Seriously. Dad.

How did I not see it coming? This is Dad I’m talking about, the same guy who blasts a search light into the sky from our backyard every Saturday night to let me know curfew was up. Like I was Batman.

It was his fault I had no friends. A boyfriend? Forget it. Being the daughter of a special forces intelligence sergeant was hard, being his mother was worse. Being both was impossible.

It infuriates me, thinking about him watching from the rooftop as I pulled into the gravel drive of the “Gentle Endodontics” office for a root canal.

I entered the low-slung government building just off the base, shrugging it off to Dad being cheap again. Even as I walked into the windowless waiting room and fanned through the Guns and Ammo magazines, sitting on a bench lining the bare walls under the inducing calm of flickering fluorescent lighting, I never thought he would slink to this new low.

A nervous looking thug in nursing scrubs waved me back. He was tall, with hairy forearms that did little to hide the scars on his arms. Black eyes and cauliflower ears. Yeah, Igor might have spent some time in people’s mouths, but it was too extract answers, or teeth, in whatever order necessary.

I rolled my eyes at his small talk, something about Beirut. A quick scan and I noticed he was packing a Glock on his hip as he laid out his tools.

It’s not that I’m brave. Only that I’ve never known a human with working parts. Mom took off when I was three and Dad’s buddies came hobbling over to the house to raise me. They were guys with more experience with IED’s than childcare. A leg gone here, missing fingers, mangled ears, scars, burns. My tea parties were something out of a Stephen King Novel. They changed my diapers until I could change theirs. Needless to say, there were no women around.

So Igor didn’t exactly set my hair on fire. I took my seat and closed my eyes. I quickly fell into a dream about Tyler Inge and his dimples and the way he might have smiled at me yesterday. Igor grunted and mumbled but the lug had the touch of a pianist. I woke up an hour and a half later and he did the scariest thing he did that whole day: he grinned.

I rubbed my jaw and cursed Dad and his thriftiness. What I should have noticed was only my father made guys like Igor nervous. And sure enough when I got home, the interrogator asked zero questions about the whole thing. Something was up. The next day, when Tyler asked me out to a party, I found out what that something was.

Tyler picked me up at the address two streets over that I’d given him as my own (what? I’ve been raised by Jason Bourne. I have trust issues). I hopped in his car around eight. The plan was to hit up a party over at Riverdale. I knew it was sketchy just as soon as we arrived. And yeah, okay sure, perhaps Tyler was sketchy too, but I’m only human and have a weakness for dimples.

Only now it was like a voice inside my head was telling me this was a bad idea. Probably because a voice inside my head was telling me this was a bad idea.

Come in Eagle Wing, this is Fox Blast. Exit now. You don’t want to be here. Over…

I stopped cold. Dad was in my head. More specifically, my tooth. But a quick scan showed he was right, even if he was using our stupid code names. People on the roof, drinking. Liquor bottles in the lawn. The smell of weed pluming from the screen windows. Neighbors were outside. This party was a bust waiting to happen. But that Dad was talking to me only made me want to enter.

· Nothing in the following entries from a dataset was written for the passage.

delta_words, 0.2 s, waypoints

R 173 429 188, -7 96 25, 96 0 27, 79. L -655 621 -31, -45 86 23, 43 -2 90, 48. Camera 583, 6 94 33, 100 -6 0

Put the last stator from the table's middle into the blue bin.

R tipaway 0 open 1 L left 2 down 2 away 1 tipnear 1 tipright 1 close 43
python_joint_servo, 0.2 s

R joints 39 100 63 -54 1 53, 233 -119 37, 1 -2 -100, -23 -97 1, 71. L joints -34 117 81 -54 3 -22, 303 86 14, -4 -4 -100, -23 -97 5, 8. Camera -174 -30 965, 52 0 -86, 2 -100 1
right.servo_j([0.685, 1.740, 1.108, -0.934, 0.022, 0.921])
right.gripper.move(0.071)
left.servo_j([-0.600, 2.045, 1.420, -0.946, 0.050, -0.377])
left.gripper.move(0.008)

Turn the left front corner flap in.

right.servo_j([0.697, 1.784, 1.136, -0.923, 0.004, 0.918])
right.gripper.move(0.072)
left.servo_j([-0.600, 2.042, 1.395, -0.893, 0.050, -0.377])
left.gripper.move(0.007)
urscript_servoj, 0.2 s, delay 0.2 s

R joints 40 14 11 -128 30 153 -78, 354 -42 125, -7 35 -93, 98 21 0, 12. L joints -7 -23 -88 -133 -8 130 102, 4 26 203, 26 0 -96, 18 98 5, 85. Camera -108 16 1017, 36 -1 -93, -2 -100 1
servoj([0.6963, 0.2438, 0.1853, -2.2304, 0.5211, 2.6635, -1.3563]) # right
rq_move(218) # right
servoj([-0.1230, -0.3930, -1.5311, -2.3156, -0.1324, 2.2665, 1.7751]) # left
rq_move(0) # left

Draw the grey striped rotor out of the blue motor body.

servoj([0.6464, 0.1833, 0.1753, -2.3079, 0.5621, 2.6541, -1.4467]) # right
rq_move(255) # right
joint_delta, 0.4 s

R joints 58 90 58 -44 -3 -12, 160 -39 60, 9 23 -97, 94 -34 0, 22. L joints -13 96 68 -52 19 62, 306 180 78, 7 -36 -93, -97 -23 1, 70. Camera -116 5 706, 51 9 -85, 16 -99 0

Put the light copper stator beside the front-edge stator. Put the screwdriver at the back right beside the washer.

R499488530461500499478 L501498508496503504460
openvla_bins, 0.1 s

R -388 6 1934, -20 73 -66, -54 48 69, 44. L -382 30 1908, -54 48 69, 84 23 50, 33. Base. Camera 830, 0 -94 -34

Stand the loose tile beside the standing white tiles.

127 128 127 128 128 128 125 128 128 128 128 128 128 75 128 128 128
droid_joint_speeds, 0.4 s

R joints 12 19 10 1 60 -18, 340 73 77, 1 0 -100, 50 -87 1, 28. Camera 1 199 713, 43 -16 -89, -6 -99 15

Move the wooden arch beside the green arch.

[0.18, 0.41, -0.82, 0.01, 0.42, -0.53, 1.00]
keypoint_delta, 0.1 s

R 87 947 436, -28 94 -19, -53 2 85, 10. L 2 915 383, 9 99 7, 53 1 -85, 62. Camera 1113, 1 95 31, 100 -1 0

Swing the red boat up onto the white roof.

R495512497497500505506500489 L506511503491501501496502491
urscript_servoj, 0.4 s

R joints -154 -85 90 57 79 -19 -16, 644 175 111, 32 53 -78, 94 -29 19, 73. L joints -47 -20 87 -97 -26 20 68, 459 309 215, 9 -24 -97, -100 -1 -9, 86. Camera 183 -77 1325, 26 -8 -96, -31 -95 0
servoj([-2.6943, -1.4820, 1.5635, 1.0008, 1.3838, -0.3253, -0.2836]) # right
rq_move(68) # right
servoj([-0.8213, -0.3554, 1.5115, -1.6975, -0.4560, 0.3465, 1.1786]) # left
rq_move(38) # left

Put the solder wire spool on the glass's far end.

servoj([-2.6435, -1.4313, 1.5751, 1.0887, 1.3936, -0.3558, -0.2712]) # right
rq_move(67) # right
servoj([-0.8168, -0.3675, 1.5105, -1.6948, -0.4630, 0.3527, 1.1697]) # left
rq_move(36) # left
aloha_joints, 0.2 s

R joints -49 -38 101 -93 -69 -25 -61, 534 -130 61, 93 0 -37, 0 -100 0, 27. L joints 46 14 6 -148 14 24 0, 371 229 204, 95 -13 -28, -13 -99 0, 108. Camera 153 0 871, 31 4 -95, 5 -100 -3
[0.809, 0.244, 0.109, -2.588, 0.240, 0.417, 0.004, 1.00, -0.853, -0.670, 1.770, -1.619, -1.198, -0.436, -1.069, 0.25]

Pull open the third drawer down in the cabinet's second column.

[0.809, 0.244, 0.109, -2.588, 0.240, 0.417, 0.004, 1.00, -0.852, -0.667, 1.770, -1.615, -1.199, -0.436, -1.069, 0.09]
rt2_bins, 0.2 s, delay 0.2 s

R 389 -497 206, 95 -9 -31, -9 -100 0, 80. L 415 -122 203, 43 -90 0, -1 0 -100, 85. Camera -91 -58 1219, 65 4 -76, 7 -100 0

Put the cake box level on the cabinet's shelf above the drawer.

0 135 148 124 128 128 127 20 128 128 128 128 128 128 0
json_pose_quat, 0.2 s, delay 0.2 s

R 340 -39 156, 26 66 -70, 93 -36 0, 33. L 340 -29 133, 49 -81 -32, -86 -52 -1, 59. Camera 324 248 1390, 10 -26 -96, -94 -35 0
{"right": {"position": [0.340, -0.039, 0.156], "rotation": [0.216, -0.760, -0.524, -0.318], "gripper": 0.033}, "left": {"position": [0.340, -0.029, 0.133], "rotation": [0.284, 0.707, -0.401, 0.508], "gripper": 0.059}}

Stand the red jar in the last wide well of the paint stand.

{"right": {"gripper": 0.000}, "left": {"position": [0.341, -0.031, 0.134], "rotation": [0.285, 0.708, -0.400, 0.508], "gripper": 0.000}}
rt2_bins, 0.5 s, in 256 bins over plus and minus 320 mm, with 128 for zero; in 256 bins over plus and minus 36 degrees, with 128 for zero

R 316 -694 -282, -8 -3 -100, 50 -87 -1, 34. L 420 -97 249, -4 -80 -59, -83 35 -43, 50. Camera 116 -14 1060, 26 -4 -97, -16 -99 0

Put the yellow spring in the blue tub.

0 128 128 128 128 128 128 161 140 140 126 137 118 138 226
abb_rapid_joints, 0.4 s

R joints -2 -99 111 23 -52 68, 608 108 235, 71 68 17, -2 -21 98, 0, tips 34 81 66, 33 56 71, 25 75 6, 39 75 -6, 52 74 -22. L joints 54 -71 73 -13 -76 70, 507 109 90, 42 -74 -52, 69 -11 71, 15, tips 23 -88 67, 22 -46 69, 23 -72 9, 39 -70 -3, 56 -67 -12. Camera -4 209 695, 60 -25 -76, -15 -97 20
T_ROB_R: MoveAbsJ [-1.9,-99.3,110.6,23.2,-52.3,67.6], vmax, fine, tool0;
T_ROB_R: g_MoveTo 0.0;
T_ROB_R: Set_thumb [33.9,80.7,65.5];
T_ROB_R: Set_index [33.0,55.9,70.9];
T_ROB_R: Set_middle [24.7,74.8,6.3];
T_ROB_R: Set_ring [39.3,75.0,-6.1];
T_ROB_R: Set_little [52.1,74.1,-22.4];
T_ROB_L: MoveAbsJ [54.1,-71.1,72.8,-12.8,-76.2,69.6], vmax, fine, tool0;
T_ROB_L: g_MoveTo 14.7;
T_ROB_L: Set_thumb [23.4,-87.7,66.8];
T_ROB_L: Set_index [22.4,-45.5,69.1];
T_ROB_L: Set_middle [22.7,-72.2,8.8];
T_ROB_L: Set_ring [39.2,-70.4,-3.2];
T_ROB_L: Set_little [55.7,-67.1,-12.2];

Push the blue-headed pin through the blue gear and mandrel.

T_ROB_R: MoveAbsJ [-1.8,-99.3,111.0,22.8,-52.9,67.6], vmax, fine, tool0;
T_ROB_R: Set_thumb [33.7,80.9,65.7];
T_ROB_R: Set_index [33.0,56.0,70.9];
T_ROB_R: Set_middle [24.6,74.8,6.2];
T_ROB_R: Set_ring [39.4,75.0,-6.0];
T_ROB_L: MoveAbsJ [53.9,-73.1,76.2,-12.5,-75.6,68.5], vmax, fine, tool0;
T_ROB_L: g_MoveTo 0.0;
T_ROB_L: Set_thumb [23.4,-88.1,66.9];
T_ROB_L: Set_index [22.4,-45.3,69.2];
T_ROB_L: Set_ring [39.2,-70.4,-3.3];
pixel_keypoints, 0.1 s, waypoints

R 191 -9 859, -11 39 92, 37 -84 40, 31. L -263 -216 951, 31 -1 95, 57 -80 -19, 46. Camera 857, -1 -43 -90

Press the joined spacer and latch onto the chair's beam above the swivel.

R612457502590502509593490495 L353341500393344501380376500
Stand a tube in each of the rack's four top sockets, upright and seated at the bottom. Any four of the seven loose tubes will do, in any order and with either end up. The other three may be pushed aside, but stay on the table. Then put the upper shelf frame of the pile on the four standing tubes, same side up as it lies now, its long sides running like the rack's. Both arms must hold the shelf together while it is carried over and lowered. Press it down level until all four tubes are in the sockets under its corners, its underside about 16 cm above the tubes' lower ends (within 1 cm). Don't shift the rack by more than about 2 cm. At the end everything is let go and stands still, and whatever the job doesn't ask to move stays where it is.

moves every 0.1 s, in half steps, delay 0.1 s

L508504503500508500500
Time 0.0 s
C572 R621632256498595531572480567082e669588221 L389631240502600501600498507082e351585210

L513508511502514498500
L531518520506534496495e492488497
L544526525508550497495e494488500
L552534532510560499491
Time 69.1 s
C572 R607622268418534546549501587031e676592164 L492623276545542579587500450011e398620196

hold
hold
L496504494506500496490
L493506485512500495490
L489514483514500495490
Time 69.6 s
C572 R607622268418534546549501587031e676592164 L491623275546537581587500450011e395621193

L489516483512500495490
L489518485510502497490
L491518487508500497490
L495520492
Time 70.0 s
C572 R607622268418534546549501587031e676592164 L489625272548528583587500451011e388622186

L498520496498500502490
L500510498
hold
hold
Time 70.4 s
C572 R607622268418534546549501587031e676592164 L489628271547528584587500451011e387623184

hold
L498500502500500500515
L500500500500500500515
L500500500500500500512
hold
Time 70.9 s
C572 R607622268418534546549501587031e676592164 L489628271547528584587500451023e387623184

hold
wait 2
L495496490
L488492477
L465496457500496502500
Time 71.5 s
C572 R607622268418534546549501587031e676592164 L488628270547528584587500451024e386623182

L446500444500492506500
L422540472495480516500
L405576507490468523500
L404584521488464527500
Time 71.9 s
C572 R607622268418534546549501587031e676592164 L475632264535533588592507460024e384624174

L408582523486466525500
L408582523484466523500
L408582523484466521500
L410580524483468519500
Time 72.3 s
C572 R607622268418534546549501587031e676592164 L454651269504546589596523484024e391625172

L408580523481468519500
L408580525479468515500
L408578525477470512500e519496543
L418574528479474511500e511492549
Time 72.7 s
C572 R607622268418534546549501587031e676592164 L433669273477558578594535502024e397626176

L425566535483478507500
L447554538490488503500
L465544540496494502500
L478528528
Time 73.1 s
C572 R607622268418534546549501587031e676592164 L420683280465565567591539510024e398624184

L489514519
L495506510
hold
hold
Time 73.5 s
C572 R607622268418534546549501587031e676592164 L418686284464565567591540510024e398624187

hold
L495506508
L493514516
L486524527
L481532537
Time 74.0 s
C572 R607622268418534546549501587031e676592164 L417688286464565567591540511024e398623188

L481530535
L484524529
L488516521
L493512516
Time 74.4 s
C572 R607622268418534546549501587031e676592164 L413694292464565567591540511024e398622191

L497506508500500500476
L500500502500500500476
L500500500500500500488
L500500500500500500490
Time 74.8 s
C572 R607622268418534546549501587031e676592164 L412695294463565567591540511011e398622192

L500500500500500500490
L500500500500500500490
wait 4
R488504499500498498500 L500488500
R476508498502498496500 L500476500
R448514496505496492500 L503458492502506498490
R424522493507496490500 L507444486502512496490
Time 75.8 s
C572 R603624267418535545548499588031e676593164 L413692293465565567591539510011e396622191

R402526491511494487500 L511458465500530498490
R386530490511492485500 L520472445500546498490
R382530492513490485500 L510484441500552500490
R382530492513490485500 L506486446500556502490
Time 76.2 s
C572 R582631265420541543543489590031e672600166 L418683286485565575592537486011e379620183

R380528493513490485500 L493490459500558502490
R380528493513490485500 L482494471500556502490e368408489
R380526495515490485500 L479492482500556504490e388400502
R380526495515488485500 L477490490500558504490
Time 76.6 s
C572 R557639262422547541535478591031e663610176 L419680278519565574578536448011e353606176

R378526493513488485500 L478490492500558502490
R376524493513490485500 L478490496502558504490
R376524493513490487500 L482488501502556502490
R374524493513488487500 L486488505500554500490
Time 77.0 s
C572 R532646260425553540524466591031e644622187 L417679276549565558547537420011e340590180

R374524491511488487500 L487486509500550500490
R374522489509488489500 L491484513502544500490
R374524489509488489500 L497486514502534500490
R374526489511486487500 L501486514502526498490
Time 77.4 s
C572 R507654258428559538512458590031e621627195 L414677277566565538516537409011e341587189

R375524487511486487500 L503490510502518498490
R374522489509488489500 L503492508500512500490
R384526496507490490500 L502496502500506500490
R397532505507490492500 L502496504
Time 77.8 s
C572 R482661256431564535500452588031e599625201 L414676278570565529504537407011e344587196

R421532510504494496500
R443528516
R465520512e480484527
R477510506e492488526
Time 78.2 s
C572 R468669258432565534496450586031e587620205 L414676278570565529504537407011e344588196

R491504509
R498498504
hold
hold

Tyler was a few steps ahead of me when he turned, looking hot in his confusion. “You okay?”

Nope. I was a girl with a freaking two-way radio in my tooth. A quick count of the so many ways I was going to kill my Dad.

Eagle Wing. I know you’re upset with me. But listen, Do not enter that building. Use your head!

That he would do this. Just when I met someone, too. I jammed my tongue in my tooth and took Tyler’s hand. ”Yeah, I’m fine.”

We took the porch. Tyler offered me a drink. That little voice in my head calling after me Eagle Wing! Report back to base immediately…Eagle Wing!

Sorry Dad, but it was time for a little radio silence. A girl needs to make some bad decisions once in a while.